The example here illustrates a classic case of Simpson’s paradox, in which a relationship between variables within subgroups can change (or reverse!) when the groups are combined. The `UCBerkeley` table contains admissions data from the University of California-Berkeley in 1973. Overall, men were admitted at a higher rate than women, and because of this, the university was sued for gender bias. But when each department was examined separately, it was found that they each had approximately equal admission rates for men and women. The difference in overall admission rates was because women were more likely to apply to competitive departments with lower admission rates.

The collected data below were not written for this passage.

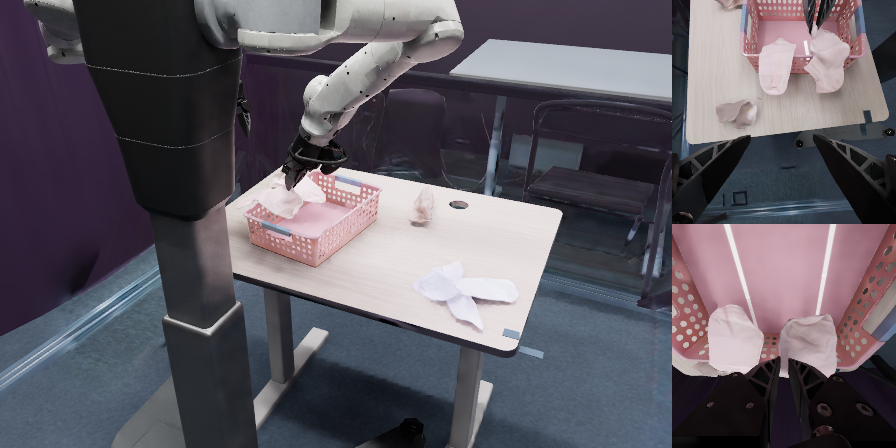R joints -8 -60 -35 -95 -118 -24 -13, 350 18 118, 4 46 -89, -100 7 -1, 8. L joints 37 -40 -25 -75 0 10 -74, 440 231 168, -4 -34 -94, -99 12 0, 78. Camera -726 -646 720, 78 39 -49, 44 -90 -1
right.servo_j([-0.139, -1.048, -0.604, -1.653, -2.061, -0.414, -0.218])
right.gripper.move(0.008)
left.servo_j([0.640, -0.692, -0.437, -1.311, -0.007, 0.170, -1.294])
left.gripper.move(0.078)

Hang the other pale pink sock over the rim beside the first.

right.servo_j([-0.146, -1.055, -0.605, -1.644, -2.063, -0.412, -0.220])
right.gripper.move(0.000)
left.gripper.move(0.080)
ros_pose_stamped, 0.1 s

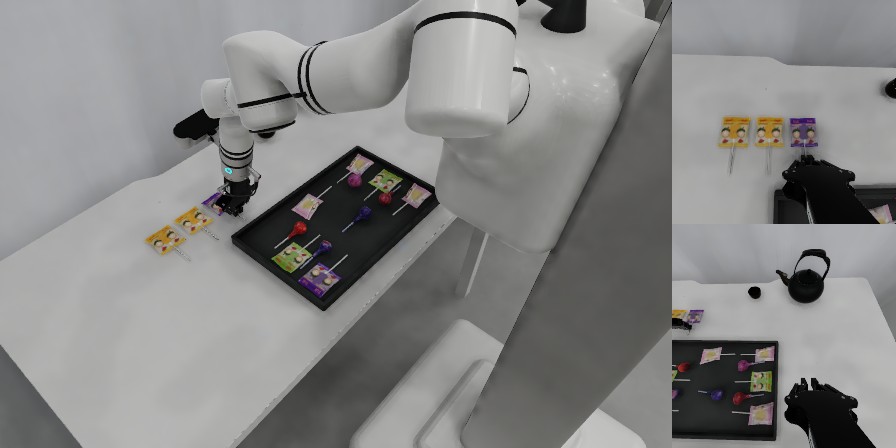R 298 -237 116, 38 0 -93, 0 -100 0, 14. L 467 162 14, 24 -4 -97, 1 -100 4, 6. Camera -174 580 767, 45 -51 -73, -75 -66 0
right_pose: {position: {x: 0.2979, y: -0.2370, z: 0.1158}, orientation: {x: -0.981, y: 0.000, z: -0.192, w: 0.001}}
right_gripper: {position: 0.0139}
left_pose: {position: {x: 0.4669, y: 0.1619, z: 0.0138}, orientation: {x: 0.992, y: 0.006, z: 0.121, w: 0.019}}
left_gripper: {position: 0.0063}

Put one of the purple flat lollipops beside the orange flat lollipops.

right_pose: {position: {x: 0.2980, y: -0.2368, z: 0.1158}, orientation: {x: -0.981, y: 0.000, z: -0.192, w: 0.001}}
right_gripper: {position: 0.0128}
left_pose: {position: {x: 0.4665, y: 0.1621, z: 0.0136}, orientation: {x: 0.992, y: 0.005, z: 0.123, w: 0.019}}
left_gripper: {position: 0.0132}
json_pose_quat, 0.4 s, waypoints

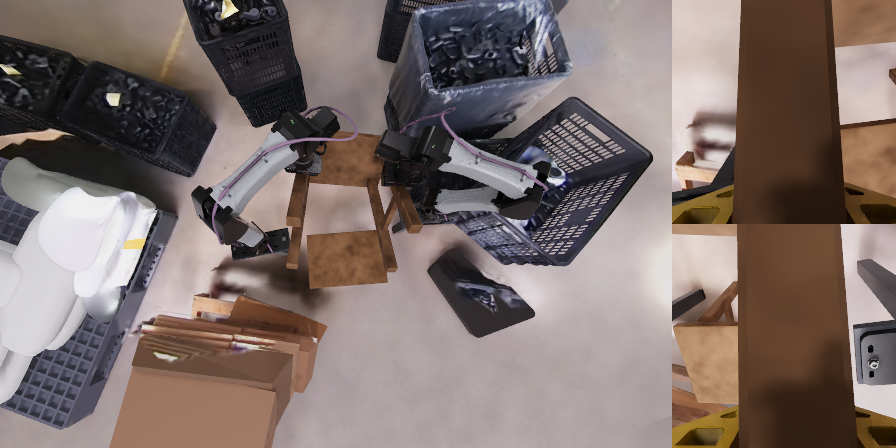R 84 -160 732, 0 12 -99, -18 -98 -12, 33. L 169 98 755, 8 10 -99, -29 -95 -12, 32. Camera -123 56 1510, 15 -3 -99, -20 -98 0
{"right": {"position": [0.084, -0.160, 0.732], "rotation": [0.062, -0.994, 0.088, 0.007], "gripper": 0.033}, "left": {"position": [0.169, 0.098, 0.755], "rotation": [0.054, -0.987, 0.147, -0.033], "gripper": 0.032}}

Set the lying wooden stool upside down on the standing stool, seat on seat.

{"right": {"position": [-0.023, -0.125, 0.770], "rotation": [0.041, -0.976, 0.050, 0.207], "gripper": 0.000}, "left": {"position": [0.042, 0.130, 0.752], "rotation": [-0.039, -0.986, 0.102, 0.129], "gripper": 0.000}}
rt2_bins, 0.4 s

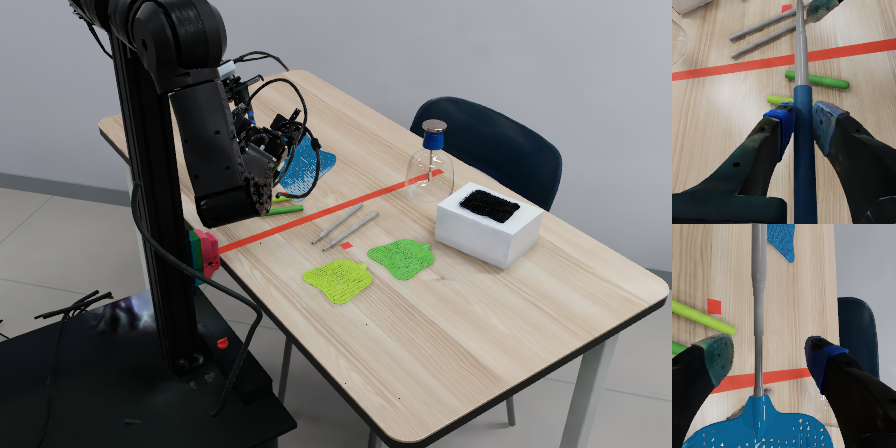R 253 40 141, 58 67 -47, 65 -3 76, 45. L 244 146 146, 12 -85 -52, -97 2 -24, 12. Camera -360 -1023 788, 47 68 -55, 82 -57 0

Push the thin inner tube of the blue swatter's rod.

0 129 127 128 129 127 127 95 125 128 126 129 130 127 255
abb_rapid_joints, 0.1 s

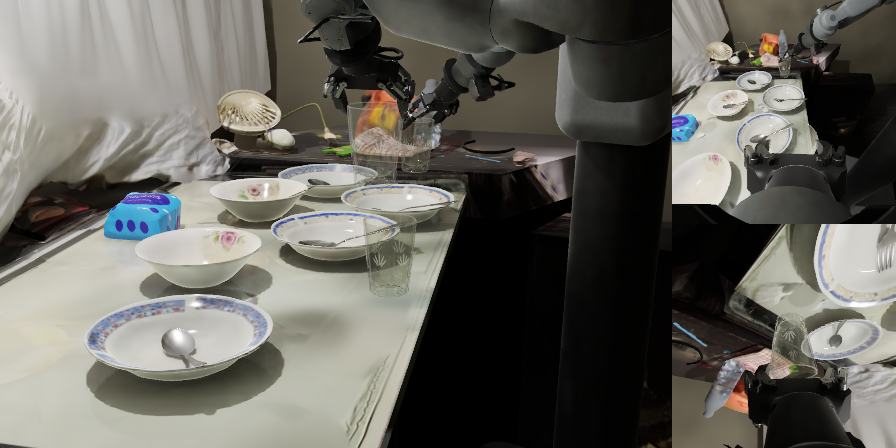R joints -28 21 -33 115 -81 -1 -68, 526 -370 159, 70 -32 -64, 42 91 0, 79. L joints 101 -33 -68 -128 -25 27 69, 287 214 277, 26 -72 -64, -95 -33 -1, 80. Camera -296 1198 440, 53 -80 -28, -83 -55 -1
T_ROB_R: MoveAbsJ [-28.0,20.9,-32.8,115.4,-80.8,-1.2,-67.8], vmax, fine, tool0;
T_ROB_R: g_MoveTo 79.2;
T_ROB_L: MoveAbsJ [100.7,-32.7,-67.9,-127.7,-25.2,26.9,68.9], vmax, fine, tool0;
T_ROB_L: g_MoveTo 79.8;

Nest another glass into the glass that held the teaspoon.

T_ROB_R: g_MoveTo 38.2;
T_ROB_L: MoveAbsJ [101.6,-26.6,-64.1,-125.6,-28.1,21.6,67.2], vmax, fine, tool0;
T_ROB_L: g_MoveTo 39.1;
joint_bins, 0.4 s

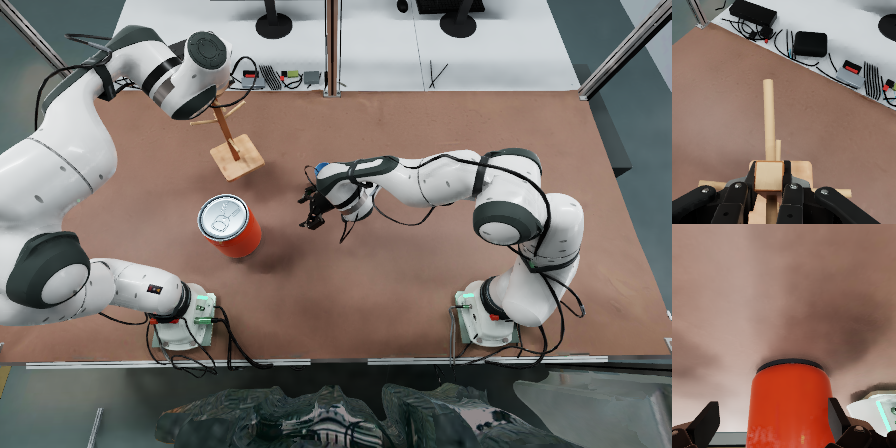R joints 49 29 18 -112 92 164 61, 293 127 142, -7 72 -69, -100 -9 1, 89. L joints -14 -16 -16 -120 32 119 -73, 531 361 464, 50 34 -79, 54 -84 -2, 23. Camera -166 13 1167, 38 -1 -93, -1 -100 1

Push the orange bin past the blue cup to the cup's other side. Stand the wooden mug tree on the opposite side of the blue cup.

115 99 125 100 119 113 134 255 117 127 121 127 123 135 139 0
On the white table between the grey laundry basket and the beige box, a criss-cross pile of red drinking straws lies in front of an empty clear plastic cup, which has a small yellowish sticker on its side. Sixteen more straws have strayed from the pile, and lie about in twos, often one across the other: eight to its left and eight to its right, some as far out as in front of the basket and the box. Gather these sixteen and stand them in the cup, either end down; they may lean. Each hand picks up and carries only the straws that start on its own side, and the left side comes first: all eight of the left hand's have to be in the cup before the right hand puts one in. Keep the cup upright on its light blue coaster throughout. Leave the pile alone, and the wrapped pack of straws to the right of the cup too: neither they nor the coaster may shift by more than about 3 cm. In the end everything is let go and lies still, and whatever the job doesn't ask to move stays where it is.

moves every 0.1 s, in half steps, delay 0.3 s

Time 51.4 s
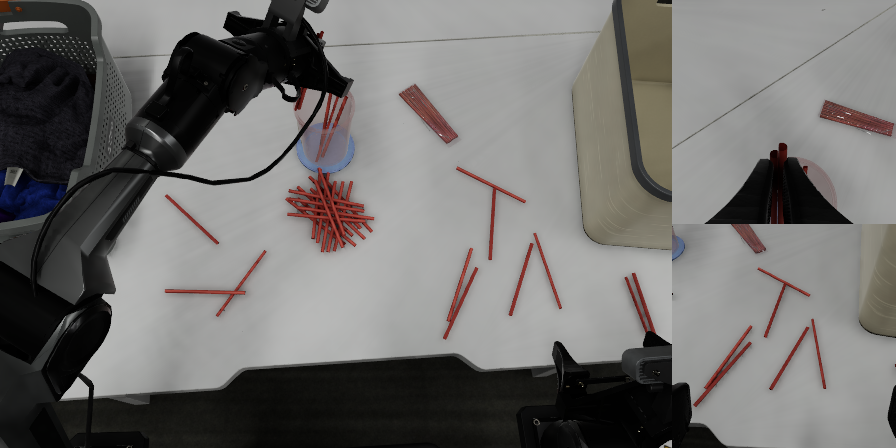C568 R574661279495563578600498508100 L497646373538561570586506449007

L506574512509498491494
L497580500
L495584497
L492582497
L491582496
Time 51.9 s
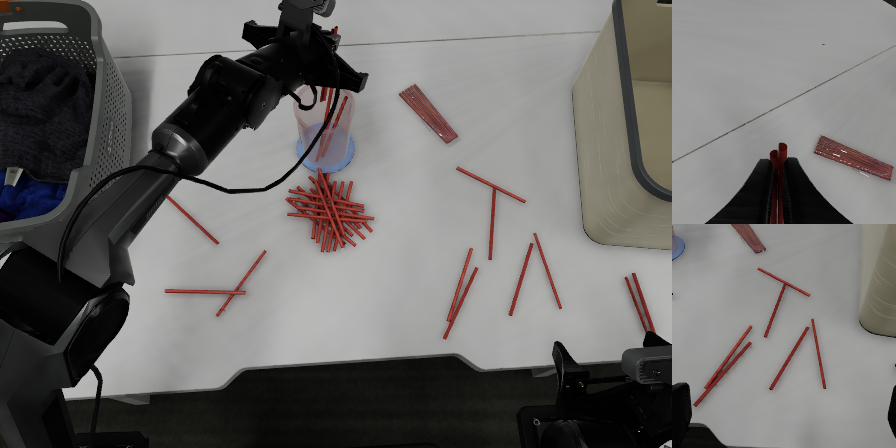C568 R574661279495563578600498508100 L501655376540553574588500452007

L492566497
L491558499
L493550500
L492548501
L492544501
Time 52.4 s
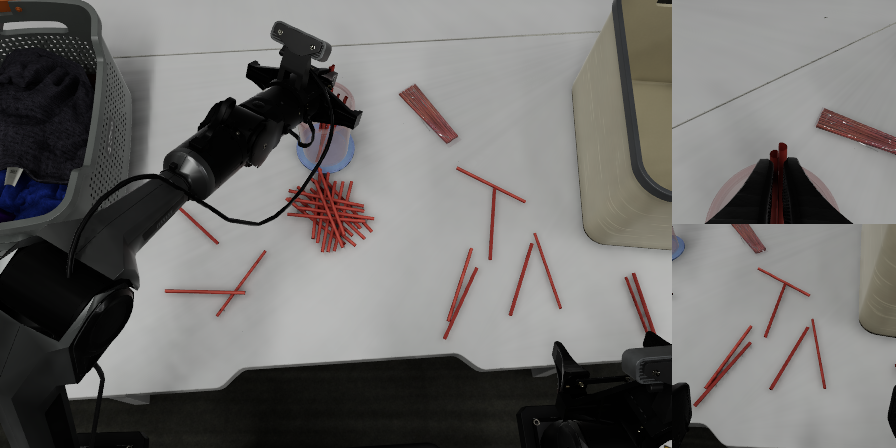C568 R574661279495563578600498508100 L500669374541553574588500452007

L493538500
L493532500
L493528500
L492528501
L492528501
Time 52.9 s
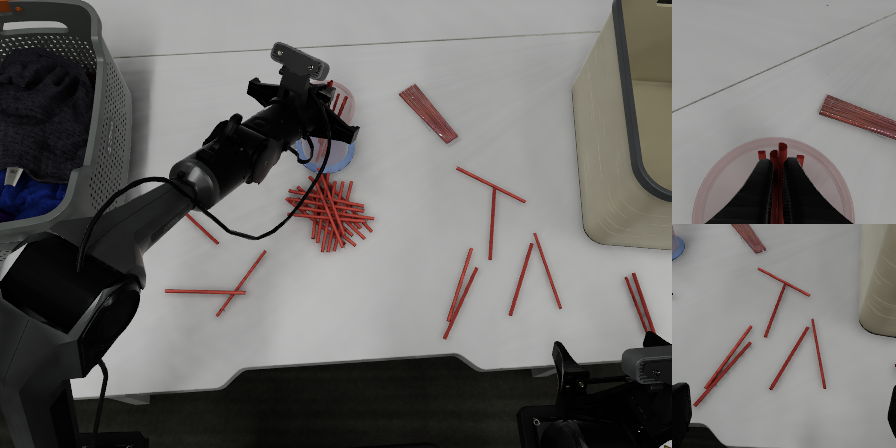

In Figure 13.28 and Figure 13.29, you can see that within each department, admission rates were approximately equal between men and women. You can also see that departments with higher admission rates (A and B) were very imbalanced in the gender ratio of applicants: far more men applied to these departments than did women. As you can see, partitioning the data in different orders and directions can bring out different aspects of the data. In Figure 13.29, as in Figure 13.28, it’s easy to compare male and female admission rates within each department and across departments. Splitting `Dept` vertically, `Gender` horizontally, and `Admit` horizontally, as in Figure 13.30, makes it difficult to compare male and female admission rates within each department, but it is easy to compare male and female application rates across departments.

See `?mosaicplot` for another function that can create mosaic plots.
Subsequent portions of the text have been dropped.